Only one genus (Polemonium) is found in Europe, and two (Phlox and Polemonium) in Asia, where they are confined to cool temperate to arctic regions; both genera also occur more widely in North America, suggesting relatively recent colonization of the Old World from North America.

The family can be distinguished from most other eudicot families by the ovary made up of three fused carpels (usually with three chambers, but with one chamber in some species). The members of the family have five sepals, five petals fused, and five stamens that alternate with the lobes of the corolla.

For decades, most sources used a classification of the family published by Grant in 1959, but new evidence, including molecular phylogeny, veins of the corolla, pollen, and the flavonoids present, have led to reclassifications, such as the 1998 classification by Grant. It recognizes two subfamilies. The subfamily Cobaeoideae is tropical/subtropical and composed of six genera organized into five tribes. The subfamily Polemonioideae consists of 13 temperate genera.
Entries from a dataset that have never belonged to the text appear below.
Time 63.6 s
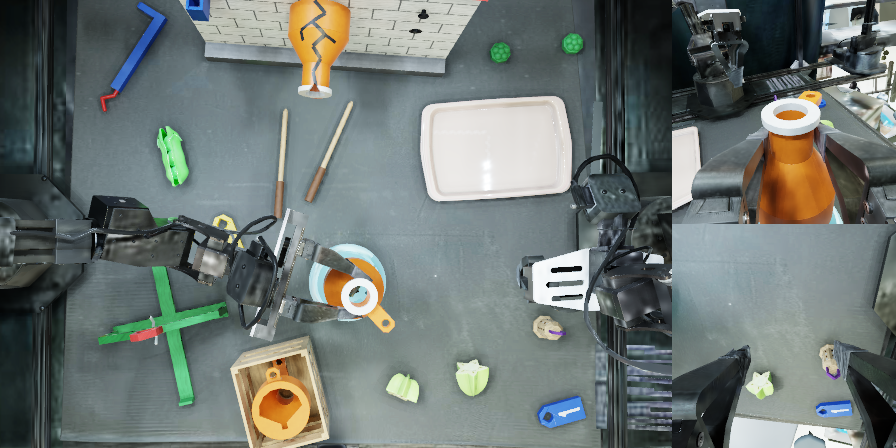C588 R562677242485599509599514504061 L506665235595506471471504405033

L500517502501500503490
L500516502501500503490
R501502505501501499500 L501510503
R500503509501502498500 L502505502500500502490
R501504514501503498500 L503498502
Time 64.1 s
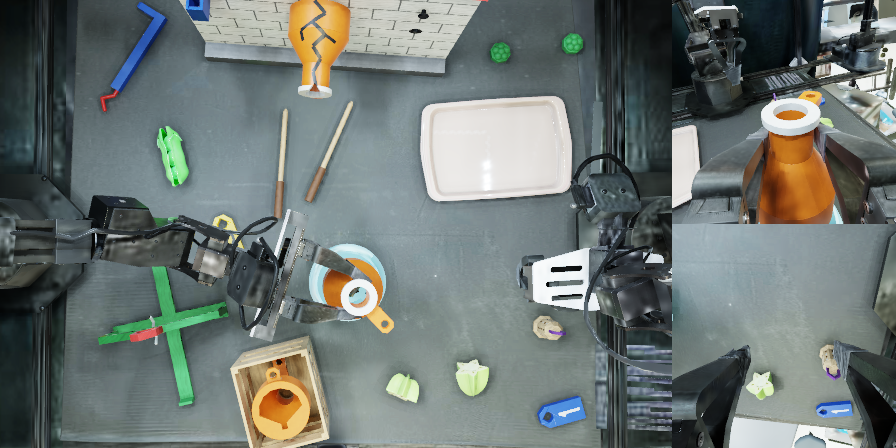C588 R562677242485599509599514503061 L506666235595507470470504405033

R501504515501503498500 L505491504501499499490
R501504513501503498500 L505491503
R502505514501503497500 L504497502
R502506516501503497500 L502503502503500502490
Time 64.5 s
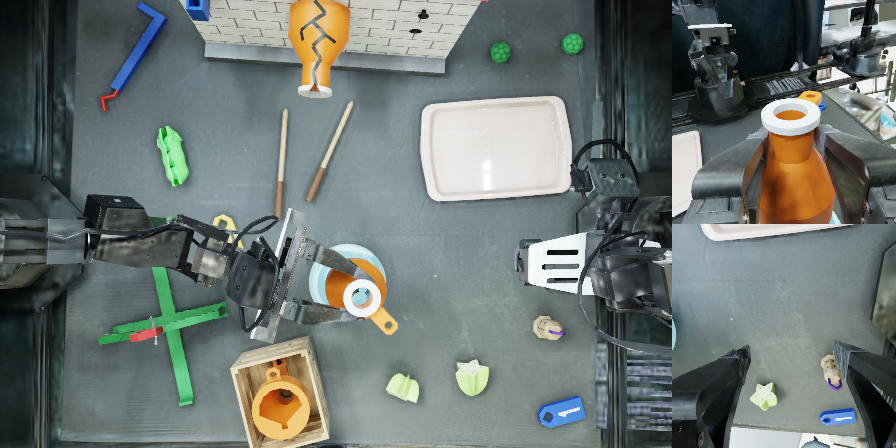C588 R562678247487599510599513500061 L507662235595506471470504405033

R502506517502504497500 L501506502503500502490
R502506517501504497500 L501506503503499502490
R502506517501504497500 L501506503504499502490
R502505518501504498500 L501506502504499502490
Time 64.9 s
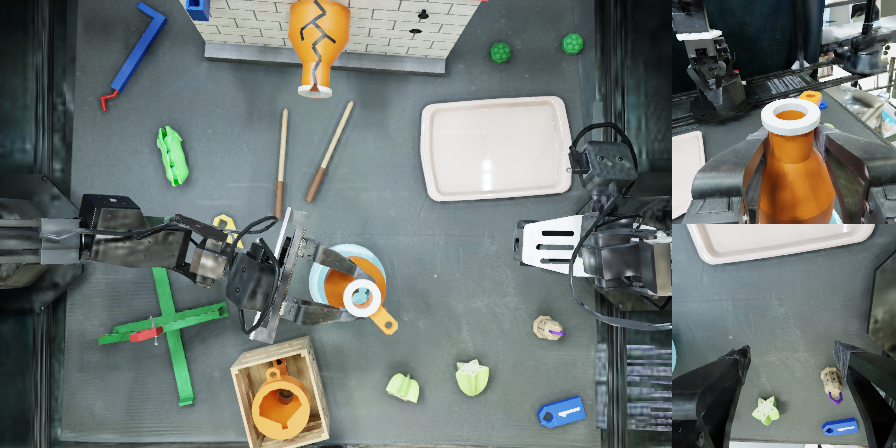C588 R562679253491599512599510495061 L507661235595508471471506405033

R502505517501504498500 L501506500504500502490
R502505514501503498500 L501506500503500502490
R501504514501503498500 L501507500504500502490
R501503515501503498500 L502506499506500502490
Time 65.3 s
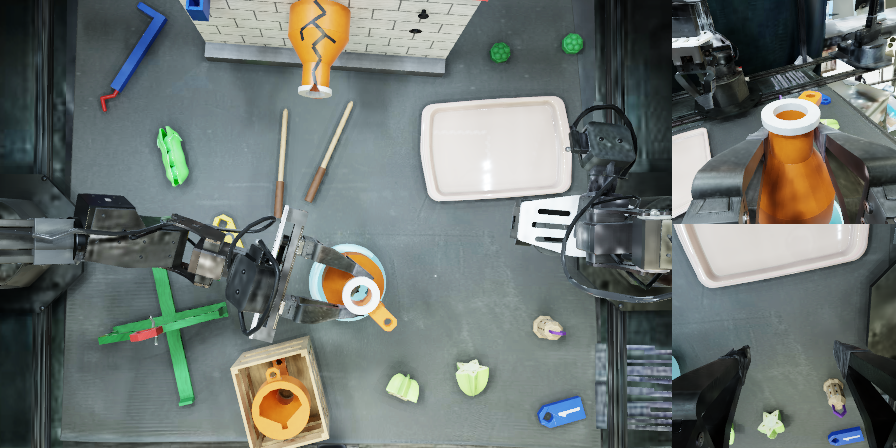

Grant divides it into three tribes, but with the disclaimer that it is not clear what the correct division is and that the genus classifications may be more useful in this subfamily.

==Human uses==
A number are widely grown as ornamental plants, such as Ipomopsis aggregata (skyrocket or scarlet gilia), and many species of Phlox, Gilia and Polemonium. The kantuta (Cantua buxifolia) is the national flower of Bolivia and Peru.

==Genera==
27 genera are accepted.

- Acanthogilia A.Day & R.C.Moran
- Aliciella Brand
- Allophyllum (Nutt.) A.D.Grant & V.E.Grant
- Bonplandia Cav.
- Bryantiella J.M.Porter
- Cantua Juss. ex Lam.
- Cobaea Cav.
- Collomia Nutt.
- Dayia J.M.Porter
- Eriastrum Wooton & Standl.
- Gilia Ruiz & Pav.
- Giliastrum (Brand) Rydb.
- Gymnosteris Greene
- Ipomopsis Michx.
- Langloisia Greene
- Lathrocasis L.A.Johnson
- Leptosiphon Benth.
- Linanthus Benth.
- Loeselia L.
- Loeseliastrum (Brand) Timbrook
- Maculigilia V.E.Grant
- Microgilia J.M.Porter & L.A.Johnson
- Microsteris Greene
- Navarretia Ruiz & Pav.
- Phlox L.
- Polemonium L.
- Saltugilia (V.E.Grant) L.A.Johnson

One extinct genus, Gilisenium, has been placed in the family based on an Early Eocene (Ypresian) fossil found in the Green River Formation of Utah.